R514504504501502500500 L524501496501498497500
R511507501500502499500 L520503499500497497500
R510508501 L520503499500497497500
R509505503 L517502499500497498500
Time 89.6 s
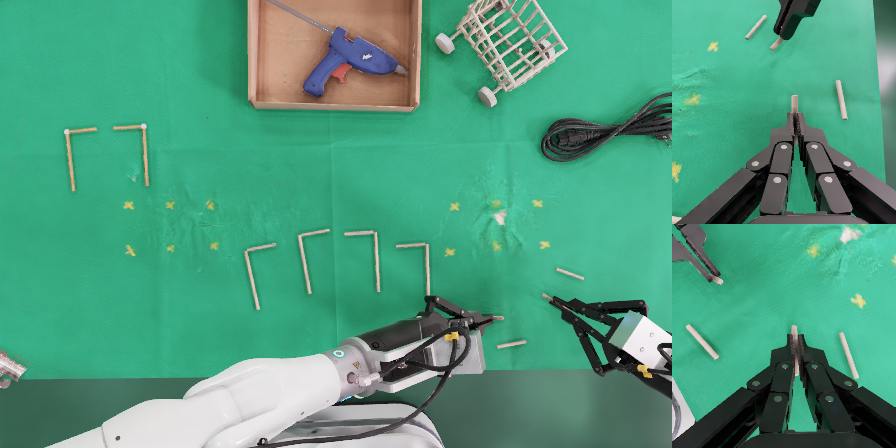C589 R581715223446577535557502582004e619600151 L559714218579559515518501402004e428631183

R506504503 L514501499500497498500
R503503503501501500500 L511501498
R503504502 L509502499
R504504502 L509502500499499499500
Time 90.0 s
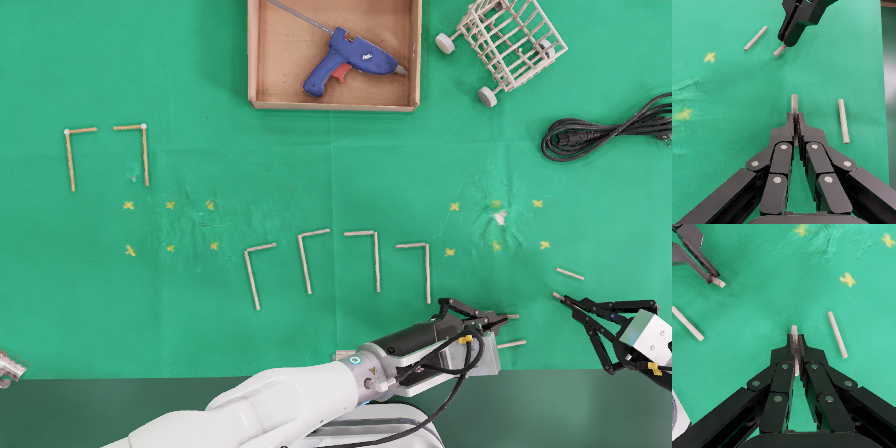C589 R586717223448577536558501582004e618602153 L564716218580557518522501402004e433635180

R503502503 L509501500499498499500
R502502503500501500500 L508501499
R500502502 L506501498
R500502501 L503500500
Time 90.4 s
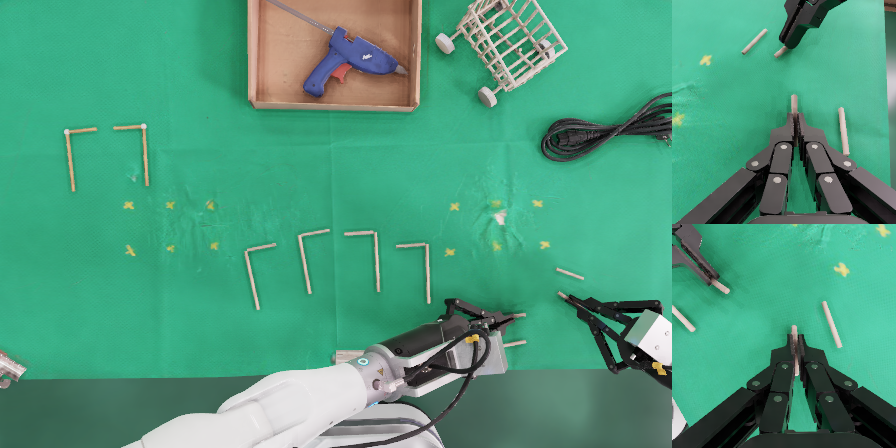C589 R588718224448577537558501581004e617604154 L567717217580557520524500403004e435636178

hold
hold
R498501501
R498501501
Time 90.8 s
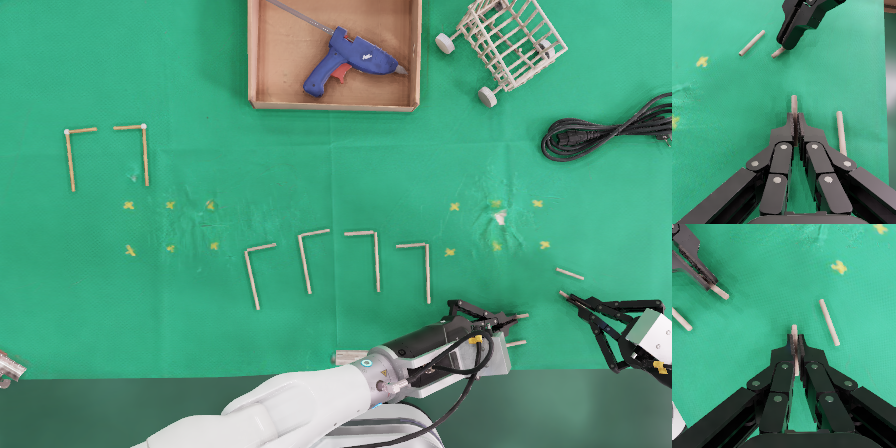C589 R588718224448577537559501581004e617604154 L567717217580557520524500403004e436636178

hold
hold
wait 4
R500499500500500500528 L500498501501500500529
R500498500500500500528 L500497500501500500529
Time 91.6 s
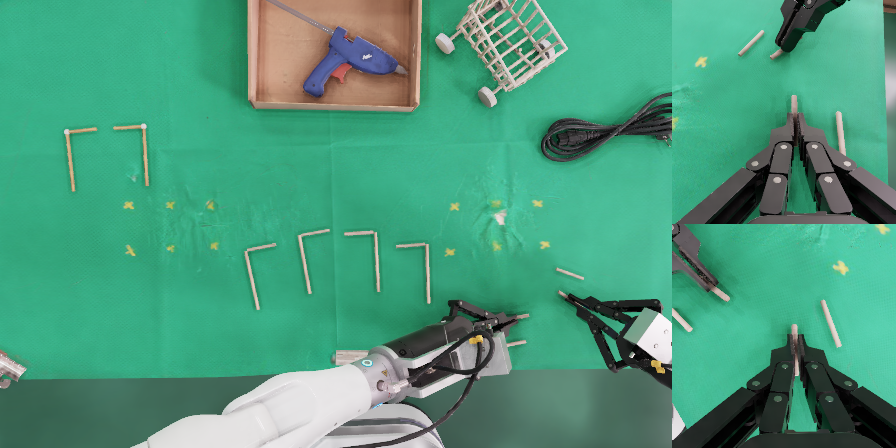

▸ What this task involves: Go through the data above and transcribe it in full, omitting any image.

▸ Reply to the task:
R514504504501502500500 L524501496501498497500
R511507501500502499500 L520503499500497497500
R510508501 L520503499500497497500
R509505503 L517502499500497498500
Time 89.6 s
C589 R581715223446577535557502582004e619600151 L559714218579559515518501402004e428631183

R506504503 L514501499500497498500
R503503503501501500500 L511501498
R503504502 L509502499
R504504502 L509502500499499499500
Time 90.0 s
C589 R586717223448577536558501582004e618602153 L564716218580557518522501402004e433635180

R503502503 L509501500499498499500
R502502503500501500500 L508501499
R500502502 L506501498
R500502501 L503500500
Time 90.4 s
C589 R588718224448577537558501581004e617604154 L567717217580557520524500403004e435636178

hold
hold
R498501501
R498501501
Time 90.8 s
C589 R588718224448577537559501581004e617604154 L567717217580557520524500403004e436636178

hold
hold
wait 4
R500499500500500500528 L500498501501500500529
R500498500500500500528 L500497500501500500529
Time 91.6 s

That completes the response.